Was sad to read today that Robert Jordan the author of the popular fantasy saga Wheel of Time have been diagnosed with a disease called amyloidosis, which according to Jordan has a median of 1 year until fatality from diagnosis if untreated. If treated the median jumped to 4 years which isn’t that much more. It made me think about my uncle who died two years ago after having been diagnosed with cancer about one year before that again, which again made me realize I tend to accept the occurence death quite quickly. I guess it comes as a byproduct of having a lot of doctors, nurses, vetrinerians and biologists in the family, all who comes in close contact with the cycle of life through their jobs almost on a daily basis, which in turn I guess have made them very ‘comfortable’ with such events, something which has rubbed of on me I guess. Combined with a complete lack of religiosity in the familty which has removed words such as ‘unfair or unjust’ in relation to death and instead quiet acceptance that death is direct result of being alive. So while there are of course the sadness and sorrow which comes when someone close dies, no energy or anger is spent looking to the heavens asking ‘why’.

6 thoughts on “Dangerous times for the Wheel of Time

  1. Thanks for that link Vincent, it was a great article.
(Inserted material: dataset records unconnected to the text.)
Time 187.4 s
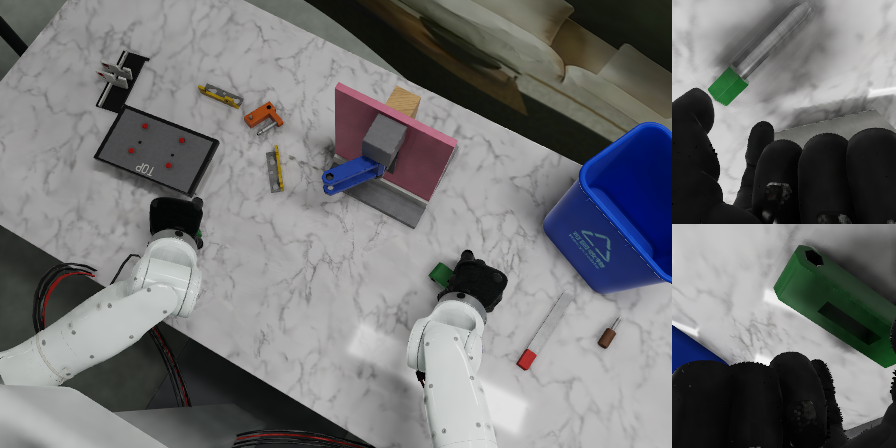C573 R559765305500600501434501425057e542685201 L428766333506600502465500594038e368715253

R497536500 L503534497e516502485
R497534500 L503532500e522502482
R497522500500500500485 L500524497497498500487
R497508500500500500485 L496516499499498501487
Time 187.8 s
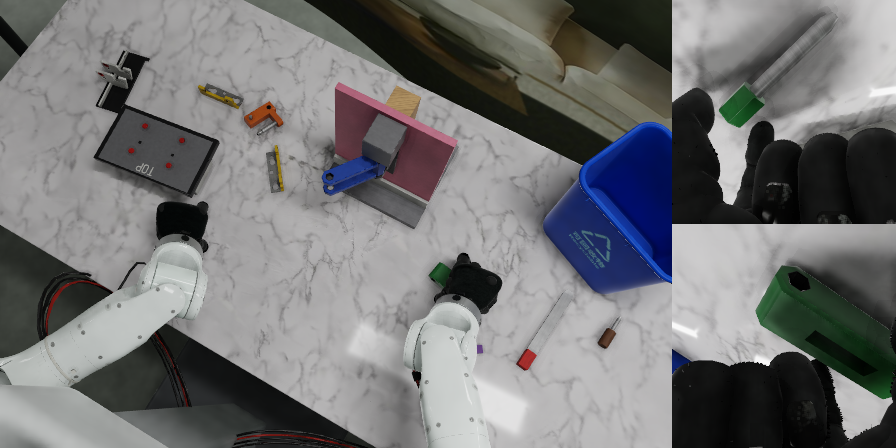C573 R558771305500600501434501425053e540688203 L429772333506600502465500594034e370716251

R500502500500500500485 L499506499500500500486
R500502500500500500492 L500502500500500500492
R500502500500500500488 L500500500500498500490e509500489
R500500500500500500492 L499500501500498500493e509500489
I took the liberty of posting it upstream to Robert Jordan’s blog too :)

  2. >Combined with a complete lack of religiosity in the familty which has removed words such as ‘unfair or unjust’ in relation to death and instead quiet acceptance that death is direct result of being alive.
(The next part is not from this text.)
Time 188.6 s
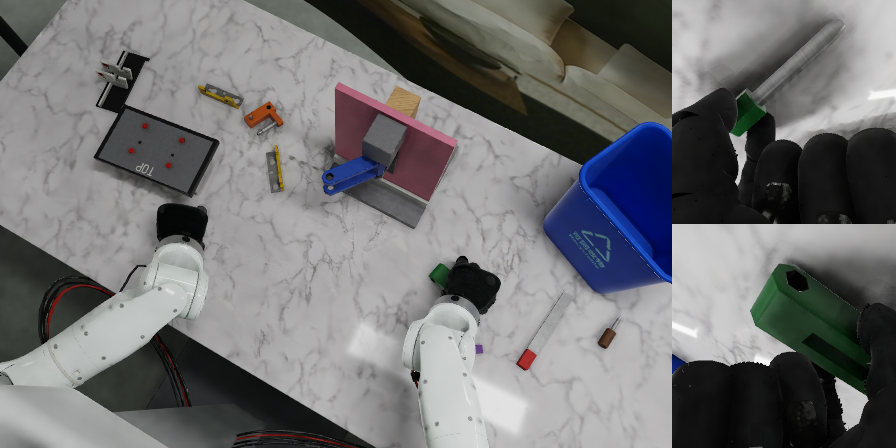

    Which religion is it that calls death ‘unfair or unjust’ and doesn’t accept it as a direct result of being alive? Buddhism sees it as the waterfall we all head toward; fearing death and swimming the other way is vanity. All of the Christian religions that I know of see death as “part of God’s plan for man.” Where is this whacked religion that sees death as unfair? It certainly isn’t mainstream.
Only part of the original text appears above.